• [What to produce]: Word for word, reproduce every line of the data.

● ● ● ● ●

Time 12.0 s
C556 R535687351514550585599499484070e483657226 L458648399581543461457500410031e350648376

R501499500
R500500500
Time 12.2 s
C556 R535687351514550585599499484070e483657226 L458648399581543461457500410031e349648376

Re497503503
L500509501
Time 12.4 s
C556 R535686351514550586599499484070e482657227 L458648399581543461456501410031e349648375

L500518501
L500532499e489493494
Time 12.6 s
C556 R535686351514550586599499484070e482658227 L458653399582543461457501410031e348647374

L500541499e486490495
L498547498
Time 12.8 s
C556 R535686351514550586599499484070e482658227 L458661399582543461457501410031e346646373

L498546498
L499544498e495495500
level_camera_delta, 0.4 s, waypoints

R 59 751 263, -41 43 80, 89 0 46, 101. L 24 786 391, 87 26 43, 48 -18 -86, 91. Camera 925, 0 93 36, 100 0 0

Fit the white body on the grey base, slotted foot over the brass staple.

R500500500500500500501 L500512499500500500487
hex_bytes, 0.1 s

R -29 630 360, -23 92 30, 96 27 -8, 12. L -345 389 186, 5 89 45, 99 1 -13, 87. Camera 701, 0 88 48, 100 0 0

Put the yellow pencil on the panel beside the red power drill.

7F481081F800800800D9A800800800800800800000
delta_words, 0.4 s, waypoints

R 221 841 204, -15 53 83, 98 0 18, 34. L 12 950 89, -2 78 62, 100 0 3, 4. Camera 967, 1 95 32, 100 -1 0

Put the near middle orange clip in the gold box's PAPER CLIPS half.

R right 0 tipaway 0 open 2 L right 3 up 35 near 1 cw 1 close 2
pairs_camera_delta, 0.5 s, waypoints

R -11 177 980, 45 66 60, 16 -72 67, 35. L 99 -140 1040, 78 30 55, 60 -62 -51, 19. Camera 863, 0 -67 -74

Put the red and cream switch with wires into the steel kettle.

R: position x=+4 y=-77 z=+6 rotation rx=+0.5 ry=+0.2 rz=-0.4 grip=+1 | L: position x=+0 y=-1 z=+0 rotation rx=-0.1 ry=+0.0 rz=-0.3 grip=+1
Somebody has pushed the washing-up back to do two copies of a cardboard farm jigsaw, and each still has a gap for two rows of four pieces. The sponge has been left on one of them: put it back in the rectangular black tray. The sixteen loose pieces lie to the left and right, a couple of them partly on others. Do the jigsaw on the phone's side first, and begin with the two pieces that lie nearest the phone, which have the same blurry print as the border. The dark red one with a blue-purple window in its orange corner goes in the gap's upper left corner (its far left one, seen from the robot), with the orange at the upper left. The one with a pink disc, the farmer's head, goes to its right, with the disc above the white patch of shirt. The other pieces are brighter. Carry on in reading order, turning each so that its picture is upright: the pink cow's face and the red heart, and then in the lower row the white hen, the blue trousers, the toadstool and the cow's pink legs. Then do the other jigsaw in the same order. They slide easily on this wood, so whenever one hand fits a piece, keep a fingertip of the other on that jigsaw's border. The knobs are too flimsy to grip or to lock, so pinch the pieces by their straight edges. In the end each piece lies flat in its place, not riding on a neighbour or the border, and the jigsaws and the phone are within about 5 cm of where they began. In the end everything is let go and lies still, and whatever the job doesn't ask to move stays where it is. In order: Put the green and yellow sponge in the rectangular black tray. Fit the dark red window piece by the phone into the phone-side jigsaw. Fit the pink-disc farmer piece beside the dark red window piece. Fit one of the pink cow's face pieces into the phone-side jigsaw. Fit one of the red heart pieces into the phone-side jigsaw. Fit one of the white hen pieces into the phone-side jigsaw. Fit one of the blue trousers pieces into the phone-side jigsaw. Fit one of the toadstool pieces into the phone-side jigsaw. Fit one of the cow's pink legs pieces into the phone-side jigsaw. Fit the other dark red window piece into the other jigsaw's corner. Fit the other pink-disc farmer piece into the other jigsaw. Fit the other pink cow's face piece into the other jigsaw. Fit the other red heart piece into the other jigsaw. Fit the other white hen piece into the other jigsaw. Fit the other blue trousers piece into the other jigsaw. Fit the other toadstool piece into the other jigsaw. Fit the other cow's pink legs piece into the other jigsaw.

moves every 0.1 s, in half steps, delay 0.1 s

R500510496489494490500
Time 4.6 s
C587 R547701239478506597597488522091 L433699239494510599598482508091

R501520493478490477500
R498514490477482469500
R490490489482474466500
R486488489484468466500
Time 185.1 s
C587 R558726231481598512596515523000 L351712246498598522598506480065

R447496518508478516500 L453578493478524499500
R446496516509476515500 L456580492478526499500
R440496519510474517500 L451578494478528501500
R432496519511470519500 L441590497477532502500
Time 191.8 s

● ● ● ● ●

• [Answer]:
Time 12.0 s
C556 R535687351514550585599499484070e483657226 L458648399581543461457500410031e350648376

R501499500
R500500500
Time 12.2 s
C556 R535687351514550585599499484070e483657226 L458648399581543461457500410031e349648376

Re497503503
L500509501
Time 12.4 s
C556 R535686351514550586599499484070e482657227 L458648399581543461456501410031e349648375

L500518501
L500532499e489493494
Time 12.6 s
C556 R535686351514550586599499484070e482658227 L458653399582543461457501410031e348647374

L500541499e486490495
L498547498
Time 12.8 s
C556 R535686351514550586599499484070e482658227 L458661399582543461457501410031e346646373

L498546498
L499544498e495495500
level_camera_delta, 0.4 s, waypoints

R 59 751 263, -41 43 80, 89 0 46, 101. L 24 786 391, 87 26 43, 48 -18 -86, 91. Camera 925, 0 93 36, 100 0 0

Fit the white body on the grey base, slotted foot over the brass staple.

R500500500500500500501 L500512499500500500487
hex_bytes, 0.1 s

R -29 630 360, -23 92 30, 96 27 -8, 12. L -345 389 186, 5 89 45, 99 1 -13, 87. Camera 701, 0 88 48, 100 0 0

Put the yellow pencil on the panel beside the red power drill.

7F481081F800800800D9A800800800800800800000
delta_words, 0.4 s, waypoints

R 221 841 204, -15 53 83, 98 0 18, 34. L 12 950 89, -2 78 62, 100 0 3, 4. Camera 967, 1 95 32, 100 -1 0

Put the near middle orange clip in the gold box's PAPER CLIPS half.

R right 0 tipaway 0 open 2 L right 3 up 35 near 1 cw 1 close 2
pairs_camera_delta, 0.5 s, waypoints

R -11 177 980, 45 66 60, 16 -72 67, 35. L 99 -140 1040, 78 30 55, 60 -62 -51, 19. Camera 863, 0 -67 -74

Put the red and cream switch with wires into the steel kettle.

R: position x=+4 y=-77 z=+6 rotation rx=+0.5 ry=+0.2 rz=-0.4 grip=+1 | L: position x=+0 y=-1 z=+0 rotation rx=-0.1 ry=+0.0 rz=-0.3 grip=+1
Somebody has pushed the washing-up back to do two copies of a cardboard farm jigsaw, and each still has a gap for two rows of four pieces. The sponge has been left on one of them: put it back in the rectangular black tray. The sixteen loose pieces lie to the left and right, a couple of them partly on others. Do the jigsaw on the phone's side first, and begin with the two pieces that lie nearest the phone, which have the same blurry print as the border. The dark red one with a blue-purple window in its orange corner goes in the gap's upper left corner (its far left one, seen from the robot), with the orange at the upper left. The one with a pink disc, the farmer's head, goes to its right, with the disc above the white patch of shirt. The other pieces are brighter. Carry on in reading order, turning each so that its picture is upright: the pink cow's face and the red heart, and then in the lower row the white hen, the blue trousers, the toadstool and the cow's pink legs. Then do the other jigsaw in the same order. They slide easily on this wood, so whenever one hand fits a piece, keep a fingertip of the other on that jigsaw's border. The knobs are too flimsy to grip or to lock, so pinch the pieces by their straight edges. In the end each piece lies flat in its place, not riding on a neighbour or the border, and the jigsaws and the phone are within about 5 cm of where they began. In the end everything is let go and lies still, and whatever the job doesn't ask to move stays where it is. In order: Put the green and yellow sponge in the rectangular black tray. Fit the dark red window piece by the phone into the phone-side jigsaw. Fit the pink-disc farmer piece beside the dark red window piece. Fit one of the pink cow's face pieces into the phone-side jigsaw. Fit one of the red heart pieces into the phone-side jigsaw. Fit one of the white hen pieces into the phone-side jigsaw. Fit one of the blue trousers pieces into the phone-side jigsaw. Fit one of the toadstool pieces into the phone-side jigsaw. Fit one of the cow's pink legs pieces into the phone-side jigsaw. Fit the other dark red window piece into the other jigsaw's corner. Fit the other pink-disc farmer piece into the other jigsaw. Fit the other pink cow's face piece into the other jigsaw. Fit the other red heart piece into the other jigsaw. Fit the other white hen piece into the other jigsaw. Fit the other blue trousers piece into the other jigsaw. Fit the other toadstool piece into the other jigsaw. Fit the other cow's pink legs piece into the other jigsaw.

moves every 0.1 s, in half steps, delay 0.1 s

R500510496489494490500
Time 4.6 s
C587 R547701239478506597597488522091 L433699239494510599598482508091

R501520493478490477500
R498514490477482469500
R490490489482474466500
R486488489484468466500
Time 185.1 s
C587 R558726231481598512596515523000 L351712246498598522598506480065

R447496518508478516500 L453578493478524499500
R446496516509476515500 L456580492478526499500
R440496519510474517500 L451578494478528501500
R432496519511470519500 L441590497477532502500
Time 191.8 s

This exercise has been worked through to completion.